Ela cuida do Olímpico, do Beira-Rio, da Arena e dos campos de jogo do Avaí, Criciúma, Palmeiras, Sport e das outras 11 praças aptas a abraçar a Copa do Mundo de 2014. Como consultora especial da Fifa e com um crachá capaz de fazer tremer o staff do Comitê Organizador Local (COL), a gaúcha ajudou a desenvolver um caderno de encargos para cada um dos estádios do Mundial, cada um com 120 páginas.
_ Eu preciso saber se o solo foi tratado, se a grama foi refrigerada antes de ganhar o solo ou se o corte está mesmo na altura exata de 18 milímetros ou de 16 milímetros. A Fifa é superexigente. O estádio não é a atração principal do jogo. A estrela é a grama, só o gramado permanece 90 minutos grudado na tela da TV, seja na América do Sul ou na Europa, na China ou na África. O gramado é o palco dos craques mundiais.
Maristela acabou com a era do micro trator Tobata nos maiores estádios gaúchos, com o adubo de fundo de quintal e com o corte irregular de navalhas sem fio.
_ Quando ninguém pensava em grama por aqui, eu já estava mergulhada no tema na UFRGS. Estudei na Alemanha, fiz doutorado na PUC, pesquisei nos Estados Unidos, busquei especialistas em Londres. Quando conheci os estudiosos da Fifa no assunto, notei que eram os mesmos que escreveram os livros que eu havia me debruçado nos anos 1990. Na viagem seguinte, levei meus livrinhos, todos gastos, marcados a lápis, e pedi autógrafos aos professores. Fiquei emocionada - relata.
Maristela trata os estádios do Grêmio e do Inter, referências em qualidade de gramado, com o mesmo carinho e dedicação. Não vê cor, nem paixão. Só trabalho:
_ São meus cartões de visita. Corro o país, faço viagens intercontinentais, mas quando quero apresentar o meu trabalho, as casas da Dupla chegam em primeiro lugar.

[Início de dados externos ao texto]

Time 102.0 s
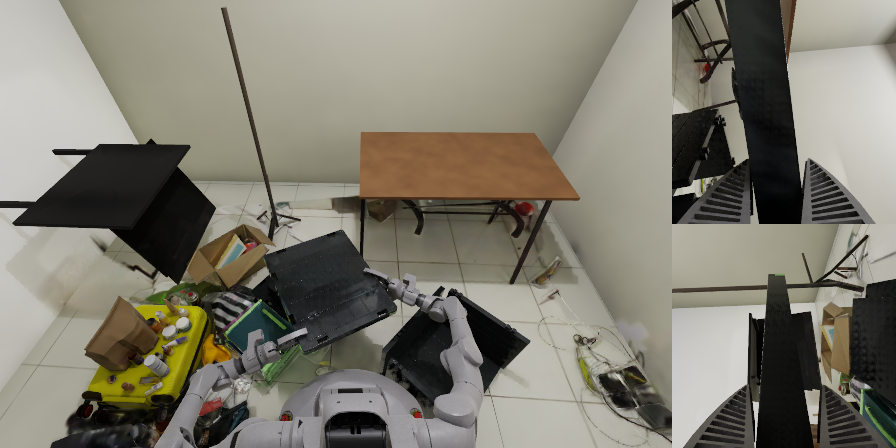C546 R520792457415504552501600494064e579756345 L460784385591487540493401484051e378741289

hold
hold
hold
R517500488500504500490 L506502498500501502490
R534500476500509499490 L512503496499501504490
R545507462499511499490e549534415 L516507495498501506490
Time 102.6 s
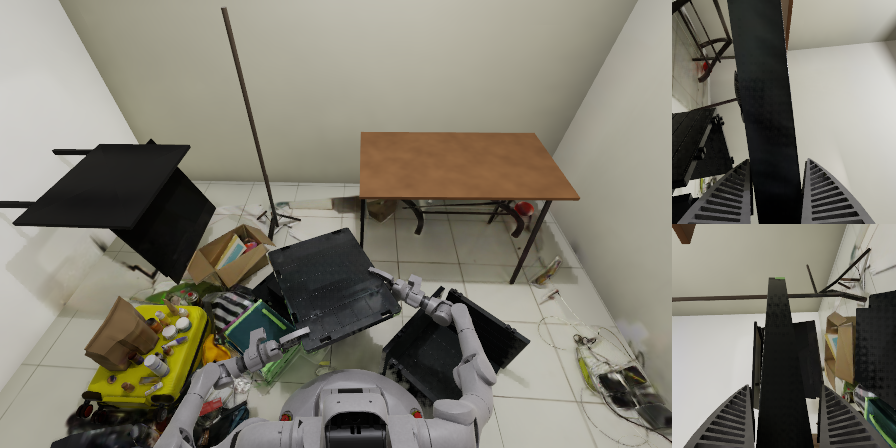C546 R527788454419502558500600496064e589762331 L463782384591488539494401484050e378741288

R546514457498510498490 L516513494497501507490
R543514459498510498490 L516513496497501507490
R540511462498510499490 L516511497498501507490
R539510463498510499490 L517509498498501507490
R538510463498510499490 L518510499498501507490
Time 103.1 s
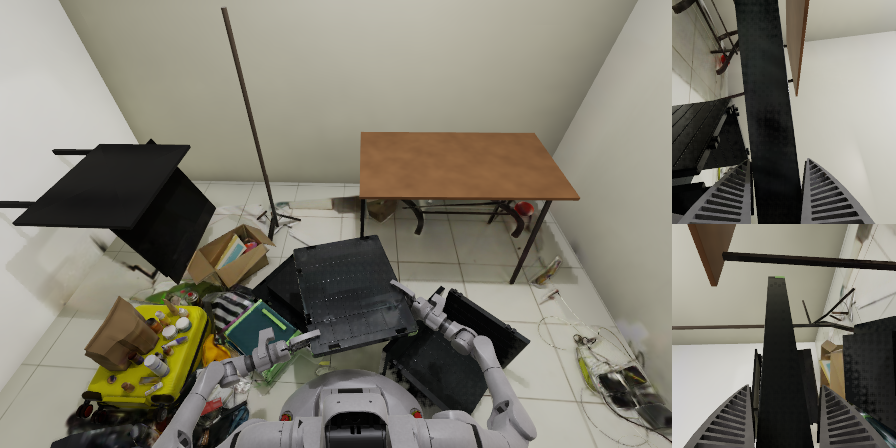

A engenheira agrônoma não encontrou padrinhos na carreira de duas décadas. Seu dia ativo tem 14 horas e começa com os primeiros raios de sol. Hoje, vive parte da semana no ar, se informa e pesquisa em poltronas dos jatos entre Porto Alegre e Belo Horizonte, São Paulo e Fortaleza, Florianópolis e Recife, agarrada ao seu iPad. Recentemente visitou 95 Centros de Treinamentos de Seleções (CTS), que abrigarão as equipes classificadas para a Copa. Ainda precisa cuidar de campos de golfe e de polo no interior paulista. Sua rotina não a deixa quieta.
_ Me sinto uma pioneira. Hoje o gramado é parte decisiva de um espetáculo de futebol. Cuida: nas transmissões, tevê ou rádio, a primeira frase sempre é dedicada ao gramado - ruim, bom, ótimo. Não era assim até recentemente. Eu fico feliz quando alguém diz que a "minha grama" ajudou o jogador a desfilar todas as suas qualidades num belo domingo - orgulha-se.
O sétimo dia é de futebol e de descanso. Para Maristela, nem tanto, pois é hora de arrumar a mala outra, pegar o último jato e começar a segunda-feira num estádio, rezando para que um carrinho assassino não tenha liquidado o "seu gramado".